Месье Клавель поморщился.
– Какая-то малоприятная мадемуазель с чудовищной шляпкой на голове. Приходила вчера и проиграла…
– Кажется, в тот вечер были две милые барышни…
– Да, они внимательно следили за игрой гранд-мадам… В светлом и темном платьях… Такие очаровательные, будто вернулись из Парижа…
Пушкин встал и поклонился.
– Благодарю, месье Клавель, ваши сведения чрезвычайно полезны…
Крупье вновь впал в беспокойство.
– Но, месье Пушки́н! Что же гранд-мадам Тре-но-фф-ски? Она опять придет? Когда ожидать ее визит? Я совсем потерял сон!
– Можете спать спокойно, месье Клавель, – ответил Пушкин.
И больше крупье не удалось узнать ничего.
14
Оборину казалось, что он попал в сон. Летящий стул, грохот, блестящий фонтан стекол, дама, прикрывая лицо рукавом и муфтой, выпрыгивает в зияющую дыру… Разве такое возможно…
Городовой очнулся, когда край подола исчез на улице. Он метнулся к окну, но, вступив на подоконник, понял, что в шинели с шашкой застрянет и провозится. А тут дорога каждая секунда. Девица уши заливала, а вон какой шустрой оказалась. Оборин побежал в прихожую, спрыгнул с крыльца, повалился на колени, подскочил и кинулся за ворота.
Задрав юбку, дама бежала к переулку так, что подметки сверкали. Стрелять он не мог: на таком расстоянии наверняка промахнется, а попадет – и того хуже. Не хватало, чтобы оказалась агентом и за ее смерть выгнали из городовых. Куда ему деваться, кроме службы ничего не умеет. Не выпуская бесполезный револьвер, Оборин засвистел в свисток, который всегда болтался на шее. И бросился в погоню.
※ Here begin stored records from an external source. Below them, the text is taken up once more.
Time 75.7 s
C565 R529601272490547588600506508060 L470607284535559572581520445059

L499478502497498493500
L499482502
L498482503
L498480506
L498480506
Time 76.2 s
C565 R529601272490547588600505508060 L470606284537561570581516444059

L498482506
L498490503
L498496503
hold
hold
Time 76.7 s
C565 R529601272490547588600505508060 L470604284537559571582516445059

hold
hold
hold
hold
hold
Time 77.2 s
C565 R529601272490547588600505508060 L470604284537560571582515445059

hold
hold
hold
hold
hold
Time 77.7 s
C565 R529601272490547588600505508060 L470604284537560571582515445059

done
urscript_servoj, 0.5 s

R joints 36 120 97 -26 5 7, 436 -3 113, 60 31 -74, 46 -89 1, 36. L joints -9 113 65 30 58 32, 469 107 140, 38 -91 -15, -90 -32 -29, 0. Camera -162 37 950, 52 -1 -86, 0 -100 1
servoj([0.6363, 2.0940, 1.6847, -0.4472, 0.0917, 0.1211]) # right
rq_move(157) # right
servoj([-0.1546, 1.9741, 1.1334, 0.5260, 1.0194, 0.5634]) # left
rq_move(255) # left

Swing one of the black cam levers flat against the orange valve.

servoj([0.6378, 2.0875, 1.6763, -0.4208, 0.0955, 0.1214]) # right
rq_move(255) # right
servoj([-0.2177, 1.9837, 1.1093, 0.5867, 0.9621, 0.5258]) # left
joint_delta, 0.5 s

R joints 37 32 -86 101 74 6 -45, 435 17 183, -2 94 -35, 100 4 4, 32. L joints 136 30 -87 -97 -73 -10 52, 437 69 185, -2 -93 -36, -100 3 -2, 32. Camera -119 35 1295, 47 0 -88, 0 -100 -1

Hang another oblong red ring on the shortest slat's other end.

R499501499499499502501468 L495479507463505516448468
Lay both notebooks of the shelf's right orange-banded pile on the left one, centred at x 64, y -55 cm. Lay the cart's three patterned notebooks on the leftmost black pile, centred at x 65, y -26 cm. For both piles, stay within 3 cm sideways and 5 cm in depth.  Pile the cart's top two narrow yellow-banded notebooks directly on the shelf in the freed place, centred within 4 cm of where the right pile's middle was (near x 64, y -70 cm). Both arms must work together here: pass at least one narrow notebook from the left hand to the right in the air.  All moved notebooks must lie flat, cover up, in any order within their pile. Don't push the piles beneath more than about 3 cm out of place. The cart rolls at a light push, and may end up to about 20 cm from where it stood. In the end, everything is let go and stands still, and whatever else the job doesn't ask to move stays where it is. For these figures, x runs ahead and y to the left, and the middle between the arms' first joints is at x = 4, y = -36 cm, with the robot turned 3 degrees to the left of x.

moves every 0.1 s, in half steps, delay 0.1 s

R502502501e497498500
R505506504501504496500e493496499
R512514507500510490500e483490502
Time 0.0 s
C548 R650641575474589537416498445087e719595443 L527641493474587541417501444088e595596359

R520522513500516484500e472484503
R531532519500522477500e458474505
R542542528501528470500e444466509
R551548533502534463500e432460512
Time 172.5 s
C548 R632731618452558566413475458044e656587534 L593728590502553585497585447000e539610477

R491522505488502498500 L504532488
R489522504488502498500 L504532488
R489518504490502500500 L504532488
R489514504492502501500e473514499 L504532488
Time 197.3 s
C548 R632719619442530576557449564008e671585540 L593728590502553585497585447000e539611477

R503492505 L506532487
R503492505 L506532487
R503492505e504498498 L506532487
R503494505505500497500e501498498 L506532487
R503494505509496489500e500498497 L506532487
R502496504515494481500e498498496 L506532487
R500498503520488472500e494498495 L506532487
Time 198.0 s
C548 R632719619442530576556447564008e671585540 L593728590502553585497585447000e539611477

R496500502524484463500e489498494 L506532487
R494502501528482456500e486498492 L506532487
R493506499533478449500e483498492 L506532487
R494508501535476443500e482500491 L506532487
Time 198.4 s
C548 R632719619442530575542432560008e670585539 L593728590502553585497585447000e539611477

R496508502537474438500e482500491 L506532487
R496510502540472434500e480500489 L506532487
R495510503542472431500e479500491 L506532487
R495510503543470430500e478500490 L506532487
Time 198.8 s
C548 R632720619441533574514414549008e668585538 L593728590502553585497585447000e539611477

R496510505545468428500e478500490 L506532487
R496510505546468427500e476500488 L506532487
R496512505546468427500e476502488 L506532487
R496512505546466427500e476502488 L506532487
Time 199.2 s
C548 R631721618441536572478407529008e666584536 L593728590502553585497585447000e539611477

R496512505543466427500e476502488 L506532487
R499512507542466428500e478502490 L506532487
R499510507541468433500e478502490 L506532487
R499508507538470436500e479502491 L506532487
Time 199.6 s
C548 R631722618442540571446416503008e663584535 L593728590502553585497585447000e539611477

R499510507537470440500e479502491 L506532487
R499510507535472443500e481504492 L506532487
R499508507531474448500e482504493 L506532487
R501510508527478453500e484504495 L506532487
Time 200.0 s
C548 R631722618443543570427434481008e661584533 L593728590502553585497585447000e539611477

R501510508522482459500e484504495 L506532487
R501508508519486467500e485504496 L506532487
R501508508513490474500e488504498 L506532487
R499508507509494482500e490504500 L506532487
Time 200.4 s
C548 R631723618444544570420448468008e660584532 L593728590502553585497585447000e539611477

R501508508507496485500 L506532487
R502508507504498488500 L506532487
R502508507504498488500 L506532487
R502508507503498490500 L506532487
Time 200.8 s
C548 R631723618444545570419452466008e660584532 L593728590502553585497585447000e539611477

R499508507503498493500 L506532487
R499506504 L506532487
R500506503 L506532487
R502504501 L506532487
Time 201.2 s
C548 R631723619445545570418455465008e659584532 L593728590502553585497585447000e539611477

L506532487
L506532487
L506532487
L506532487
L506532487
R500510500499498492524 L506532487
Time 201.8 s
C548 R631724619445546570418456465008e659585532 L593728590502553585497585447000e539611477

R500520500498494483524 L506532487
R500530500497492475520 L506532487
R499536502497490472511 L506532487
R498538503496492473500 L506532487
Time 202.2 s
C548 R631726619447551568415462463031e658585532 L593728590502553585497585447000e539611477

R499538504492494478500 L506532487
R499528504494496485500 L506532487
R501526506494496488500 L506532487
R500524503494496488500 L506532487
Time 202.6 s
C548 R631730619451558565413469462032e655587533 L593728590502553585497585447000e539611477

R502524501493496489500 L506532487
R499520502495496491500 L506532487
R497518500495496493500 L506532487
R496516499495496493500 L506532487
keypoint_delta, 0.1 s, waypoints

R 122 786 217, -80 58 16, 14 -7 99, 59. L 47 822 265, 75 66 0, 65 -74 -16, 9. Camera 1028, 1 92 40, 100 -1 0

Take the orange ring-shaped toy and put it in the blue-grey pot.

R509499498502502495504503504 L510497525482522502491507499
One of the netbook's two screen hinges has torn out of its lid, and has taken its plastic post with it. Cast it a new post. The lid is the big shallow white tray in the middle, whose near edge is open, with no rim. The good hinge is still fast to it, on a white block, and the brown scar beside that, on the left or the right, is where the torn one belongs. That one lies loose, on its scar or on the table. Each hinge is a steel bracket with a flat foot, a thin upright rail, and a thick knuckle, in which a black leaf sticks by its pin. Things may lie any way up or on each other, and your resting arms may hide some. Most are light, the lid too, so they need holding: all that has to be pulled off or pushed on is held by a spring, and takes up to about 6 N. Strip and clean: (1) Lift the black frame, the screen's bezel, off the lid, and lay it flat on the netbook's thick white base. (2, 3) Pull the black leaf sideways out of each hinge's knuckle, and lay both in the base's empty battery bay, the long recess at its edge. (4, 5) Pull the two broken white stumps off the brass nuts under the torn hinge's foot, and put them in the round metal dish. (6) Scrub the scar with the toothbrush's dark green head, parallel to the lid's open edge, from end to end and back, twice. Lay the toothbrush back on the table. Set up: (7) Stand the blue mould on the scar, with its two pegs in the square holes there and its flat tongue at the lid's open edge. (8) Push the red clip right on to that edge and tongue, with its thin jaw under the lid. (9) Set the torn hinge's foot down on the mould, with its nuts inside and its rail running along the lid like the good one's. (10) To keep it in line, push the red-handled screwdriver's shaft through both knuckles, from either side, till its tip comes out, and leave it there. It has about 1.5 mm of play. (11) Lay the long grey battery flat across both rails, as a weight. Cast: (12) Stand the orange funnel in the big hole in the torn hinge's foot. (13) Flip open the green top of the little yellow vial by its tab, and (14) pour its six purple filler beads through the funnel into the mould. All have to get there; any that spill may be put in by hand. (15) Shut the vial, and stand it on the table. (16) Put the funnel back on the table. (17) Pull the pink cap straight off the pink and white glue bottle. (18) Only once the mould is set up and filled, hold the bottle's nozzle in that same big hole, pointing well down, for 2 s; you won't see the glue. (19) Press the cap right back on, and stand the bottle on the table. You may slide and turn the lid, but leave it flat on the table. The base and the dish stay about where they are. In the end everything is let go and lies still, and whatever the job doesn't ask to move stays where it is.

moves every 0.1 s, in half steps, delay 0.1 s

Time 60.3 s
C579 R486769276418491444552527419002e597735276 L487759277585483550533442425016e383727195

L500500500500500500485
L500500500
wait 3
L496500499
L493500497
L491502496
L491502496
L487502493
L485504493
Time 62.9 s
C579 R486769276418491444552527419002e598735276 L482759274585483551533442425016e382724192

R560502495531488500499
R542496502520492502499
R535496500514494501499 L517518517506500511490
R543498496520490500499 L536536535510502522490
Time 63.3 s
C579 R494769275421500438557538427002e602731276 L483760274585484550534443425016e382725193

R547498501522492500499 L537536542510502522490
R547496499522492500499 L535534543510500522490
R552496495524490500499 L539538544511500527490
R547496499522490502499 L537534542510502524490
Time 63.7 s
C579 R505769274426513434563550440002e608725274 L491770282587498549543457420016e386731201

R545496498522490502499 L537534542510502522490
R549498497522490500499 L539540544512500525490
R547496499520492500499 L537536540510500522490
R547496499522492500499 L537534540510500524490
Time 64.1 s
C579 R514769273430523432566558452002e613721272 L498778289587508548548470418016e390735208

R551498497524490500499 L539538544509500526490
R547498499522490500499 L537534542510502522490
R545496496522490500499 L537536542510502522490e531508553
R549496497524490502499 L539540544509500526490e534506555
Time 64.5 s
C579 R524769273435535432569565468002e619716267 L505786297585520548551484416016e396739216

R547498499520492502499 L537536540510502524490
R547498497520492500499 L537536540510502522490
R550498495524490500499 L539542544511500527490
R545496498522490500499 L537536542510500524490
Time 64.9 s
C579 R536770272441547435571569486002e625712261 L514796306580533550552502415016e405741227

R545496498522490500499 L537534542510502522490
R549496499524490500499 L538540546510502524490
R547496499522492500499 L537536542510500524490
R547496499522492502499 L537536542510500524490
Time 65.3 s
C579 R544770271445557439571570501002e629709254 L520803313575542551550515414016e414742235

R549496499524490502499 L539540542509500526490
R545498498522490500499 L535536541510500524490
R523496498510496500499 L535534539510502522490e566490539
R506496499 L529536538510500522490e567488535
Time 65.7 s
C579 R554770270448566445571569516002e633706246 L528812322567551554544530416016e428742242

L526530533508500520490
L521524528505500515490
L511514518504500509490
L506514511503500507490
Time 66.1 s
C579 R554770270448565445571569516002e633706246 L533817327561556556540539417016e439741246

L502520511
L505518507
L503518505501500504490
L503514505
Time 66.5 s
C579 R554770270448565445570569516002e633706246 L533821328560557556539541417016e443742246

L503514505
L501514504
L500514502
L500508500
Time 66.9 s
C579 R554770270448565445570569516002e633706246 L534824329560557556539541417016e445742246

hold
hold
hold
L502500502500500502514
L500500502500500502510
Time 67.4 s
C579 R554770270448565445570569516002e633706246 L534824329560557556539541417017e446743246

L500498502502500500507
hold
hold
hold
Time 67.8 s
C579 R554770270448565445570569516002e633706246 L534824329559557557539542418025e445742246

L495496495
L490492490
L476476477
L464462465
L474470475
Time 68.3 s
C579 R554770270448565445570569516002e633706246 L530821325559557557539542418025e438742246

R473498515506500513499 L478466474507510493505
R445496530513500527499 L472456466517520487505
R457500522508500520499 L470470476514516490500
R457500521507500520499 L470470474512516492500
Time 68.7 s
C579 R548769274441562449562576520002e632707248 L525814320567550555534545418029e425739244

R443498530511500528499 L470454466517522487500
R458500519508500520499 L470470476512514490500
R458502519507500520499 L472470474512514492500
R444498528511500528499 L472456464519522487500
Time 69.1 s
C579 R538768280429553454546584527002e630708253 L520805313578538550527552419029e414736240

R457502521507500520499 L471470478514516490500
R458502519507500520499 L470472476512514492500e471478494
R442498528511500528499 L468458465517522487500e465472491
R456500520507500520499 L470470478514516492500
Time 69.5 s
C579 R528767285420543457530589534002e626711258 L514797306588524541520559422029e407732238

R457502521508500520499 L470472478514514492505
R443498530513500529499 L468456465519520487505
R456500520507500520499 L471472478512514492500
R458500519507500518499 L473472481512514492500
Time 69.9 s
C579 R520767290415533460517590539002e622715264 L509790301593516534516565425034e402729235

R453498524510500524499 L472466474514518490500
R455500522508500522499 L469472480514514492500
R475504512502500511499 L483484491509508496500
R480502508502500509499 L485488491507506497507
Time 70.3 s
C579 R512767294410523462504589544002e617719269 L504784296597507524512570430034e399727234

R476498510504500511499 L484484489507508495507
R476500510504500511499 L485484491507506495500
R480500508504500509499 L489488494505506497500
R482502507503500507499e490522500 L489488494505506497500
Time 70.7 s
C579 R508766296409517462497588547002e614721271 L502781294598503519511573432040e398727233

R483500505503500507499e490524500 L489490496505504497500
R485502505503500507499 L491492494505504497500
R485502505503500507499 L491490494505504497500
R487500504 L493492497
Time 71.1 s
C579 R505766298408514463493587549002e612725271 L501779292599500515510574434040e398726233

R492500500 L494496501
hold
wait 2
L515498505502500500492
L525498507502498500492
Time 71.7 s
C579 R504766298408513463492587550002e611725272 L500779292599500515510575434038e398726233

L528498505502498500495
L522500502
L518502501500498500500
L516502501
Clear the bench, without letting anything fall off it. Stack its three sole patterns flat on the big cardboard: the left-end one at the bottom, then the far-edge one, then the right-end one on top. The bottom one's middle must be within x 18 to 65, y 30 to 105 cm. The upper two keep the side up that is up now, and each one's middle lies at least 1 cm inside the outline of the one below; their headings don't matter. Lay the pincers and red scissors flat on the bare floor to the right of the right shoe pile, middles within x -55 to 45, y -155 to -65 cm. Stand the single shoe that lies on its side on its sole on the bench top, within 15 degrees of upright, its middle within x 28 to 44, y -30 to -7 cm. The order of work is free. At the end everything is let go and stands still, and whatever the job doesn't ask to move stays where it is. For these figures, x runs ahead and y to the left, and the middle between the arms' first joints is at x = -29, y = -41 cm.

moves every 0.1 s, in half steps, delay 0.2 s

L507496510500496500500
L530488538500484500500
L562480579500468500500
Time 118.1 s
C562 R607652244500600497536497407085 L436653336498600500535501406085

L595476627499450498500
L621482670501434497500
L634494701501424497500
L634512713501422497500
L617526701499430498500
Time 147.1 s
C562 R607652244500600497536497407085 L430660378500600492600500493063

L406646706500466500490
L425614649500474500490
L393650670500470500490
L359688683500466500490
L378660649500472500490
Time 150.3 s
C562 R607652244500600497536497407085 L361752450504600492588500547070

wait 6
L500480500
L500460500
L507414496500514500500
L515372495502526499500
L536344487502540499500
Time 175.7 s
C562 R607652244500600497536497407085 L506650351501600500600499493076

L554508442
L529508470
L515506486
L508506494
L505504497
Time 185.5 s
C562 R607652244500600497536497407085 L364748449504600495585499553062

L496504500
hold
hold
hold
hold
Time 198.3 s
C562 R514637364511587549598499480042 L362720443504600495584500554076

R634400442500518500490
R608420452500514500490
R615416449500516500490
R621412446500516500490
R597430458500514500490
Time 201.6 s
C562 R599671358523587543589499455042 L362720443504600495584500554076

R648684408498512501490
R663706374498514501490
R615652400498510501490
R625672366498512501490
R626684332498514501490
До переулка оставалось совсем немного. Дорожка между домами и сугробами узкая, но чистая. Агата хватала ледяной воздух и бежала что есть мочи. Она уже видела угол палисадника, за которым открывалась короткая дорога к пролетке и спасению. Она почти ушла от преследователя. Но тут что-то случилось. Агата не поняла, что и откуда взялось на ровной дорожке, и на бегу полетела лицом в сугроб. Больно ударившись подбородком.
– Эвона как! – закричал Прокопий, махая спешившему городовому.
Черенок его лопаты зацепил сапожок, беглянка и попалась.
Агата еще пыталась подняться, но налетел Оборин и коленом вдавил в снег. Колено врезалось между лопаток, как кол. Было больно и обидно. Агата не могла ни охнуть, ни шевельнуться. Городовой стащил ремень, что держал шинель, завел ослабевшие руки и стянул таким узлом, что Агата застонала. Дернул ее в обхват из сугроба и поставил на ноги.
– Вам это даром не пройдет, – прошипела она, чтобы не заплакать.
– Ишь, змея, огрызается! – Дворник погрозил лопатой.
Угроз Оборин не боялся. Развернув смутьянку, подтолк-нул револьвером в спину.
– Пошла вперед… И без фокусов, не то пристрелю… Спасибо, Прокопий, подсобил, с меня причитается… Там окно у Терновской выбито, так досками забей… Мало ли чего…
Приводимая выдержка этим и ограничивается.